I need a specialized hash function h (X, Y) in Java with the following properties.

  • X and Y are strings.
  • h (X, Y) = h (Y, X).
  • X and Y are arbitrary length strings, and there is no length limit for the result of h (X, Y).
  • h (X, Y) and h (Y, X) must not collide with h (A, B) = h (B, A) if X is not equal to A and Y is not equal to B.
  • h () does not have to be a secure hash function unless the above requirements are required.
  • Quite highly effective, but this is an open criterion.

In my opinion, I see that requirements 2 and 4 are somewhat contradictory, but maybe I'm too worried.
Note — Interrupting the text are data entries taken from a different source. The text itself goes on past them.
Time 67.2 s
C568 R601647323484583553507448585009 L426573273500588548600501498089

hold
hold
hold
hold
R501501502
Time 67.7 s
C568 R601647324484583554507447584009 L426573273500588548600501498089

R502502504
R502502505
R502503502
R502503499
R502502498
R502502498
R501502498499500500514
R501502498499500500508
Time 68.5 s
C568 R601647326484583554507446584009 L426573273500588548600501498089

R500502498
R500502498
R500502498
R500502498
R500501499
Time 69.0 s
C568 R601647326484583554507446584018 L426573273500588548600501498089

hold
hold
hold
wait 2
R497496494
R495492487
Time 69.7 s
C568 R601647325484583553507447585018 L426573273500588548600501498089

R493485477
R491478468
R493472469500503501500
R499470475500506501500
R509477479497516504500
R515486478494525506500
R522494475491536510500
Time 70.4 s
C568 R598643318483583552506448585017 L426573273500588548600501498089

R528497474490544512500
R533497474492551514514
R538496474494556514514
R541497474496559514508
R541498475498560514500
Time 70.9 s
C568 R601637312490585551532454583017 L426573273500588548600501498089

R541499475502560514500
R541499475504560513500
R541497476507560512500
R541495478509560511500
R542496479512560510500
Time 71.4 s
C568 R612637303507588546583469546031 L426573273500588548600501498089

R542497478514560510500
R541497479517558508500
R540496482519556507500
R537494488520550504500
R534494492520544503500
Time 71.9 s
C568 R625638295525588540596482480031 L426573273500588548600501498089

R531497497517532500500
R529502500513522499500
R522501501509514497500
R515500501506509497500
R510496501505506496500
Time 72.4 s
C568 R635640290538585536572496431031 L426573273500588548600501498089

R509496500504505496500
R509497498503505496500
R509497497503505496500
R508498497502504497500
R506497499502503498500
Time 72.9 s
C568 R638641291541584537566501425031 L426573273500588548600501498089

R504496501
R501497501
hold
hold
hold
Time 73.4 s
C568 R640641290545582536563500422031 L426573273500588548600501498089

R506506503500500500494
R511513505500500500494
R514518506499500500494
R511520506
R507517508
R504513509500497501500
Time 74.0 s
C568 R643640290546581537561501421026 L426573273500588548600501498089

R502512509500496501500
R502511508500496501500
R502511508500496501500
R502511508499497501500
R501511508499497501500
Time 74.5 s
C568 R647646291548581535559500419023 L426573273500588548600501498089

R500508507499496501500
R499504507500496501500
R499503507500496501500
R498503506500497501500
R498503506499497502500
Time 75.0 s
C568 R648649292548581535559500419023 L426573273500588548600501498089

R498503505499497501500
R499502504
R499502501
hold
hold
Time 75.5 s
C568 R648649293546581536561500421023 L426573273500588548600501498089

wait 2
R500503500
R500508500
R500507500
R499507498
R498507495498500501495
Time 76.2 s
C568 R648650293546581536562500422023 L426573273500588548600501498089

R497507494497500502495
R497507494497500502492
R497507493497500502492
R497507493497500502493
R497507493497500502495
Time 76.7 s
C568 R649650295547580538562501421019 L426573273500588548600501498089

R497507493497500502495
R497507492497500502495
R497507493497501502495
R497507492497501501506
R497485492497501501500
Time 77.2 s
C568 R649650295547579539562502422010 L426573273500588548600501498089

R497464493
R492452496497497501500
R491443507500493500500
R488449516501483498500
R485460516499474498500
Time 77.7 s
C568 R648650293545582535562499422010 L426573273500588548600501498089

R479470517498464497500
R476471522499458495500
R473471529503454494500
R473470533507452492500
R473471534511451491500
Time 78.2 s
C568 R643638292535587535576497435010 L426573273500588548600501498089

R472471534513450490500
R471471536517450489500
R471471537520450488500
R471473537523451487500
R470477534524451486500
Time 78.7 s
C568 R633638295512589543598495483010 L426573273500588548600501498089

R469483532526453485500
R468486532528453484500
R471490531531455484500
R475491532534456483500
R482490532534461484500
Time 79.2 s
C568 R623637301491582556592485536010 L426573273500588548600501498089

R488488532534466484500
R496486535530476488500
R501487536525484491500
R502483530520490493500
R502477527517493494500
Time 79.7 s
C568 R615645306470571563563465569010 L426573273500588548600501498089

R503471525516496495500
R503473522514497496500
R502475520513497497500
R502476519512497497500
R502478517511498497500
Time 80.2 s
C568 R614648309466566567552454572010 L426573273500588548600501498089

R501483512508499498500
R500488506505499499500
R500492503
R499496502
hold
Currently, what I am doing in Java is the following:

public static BigInteger hashStringConcatenation(String str1, String str2) { BigInteger bA = BigInteger.ZERO; BigInteger bB = BigInteger.ZERO; for(int i=0; i<str1.length(); i++) { bA = bA.add(BigInteger.valueOf(127L).pow(i+1).multiply(BigInteger.valueOf(str1.codePointAt(i)))); } for(int i=0; i<str2.length(); i++) { bB = bB.add(BigInteger.valueOf(127L).pow(i+1).multiply(BigInteger.valueOf(str2.codePointAt(i)))); } return bA.multiply(bB); }

I think this is disgusting, but therefore I am looking for more pleasant solutions. Thanks.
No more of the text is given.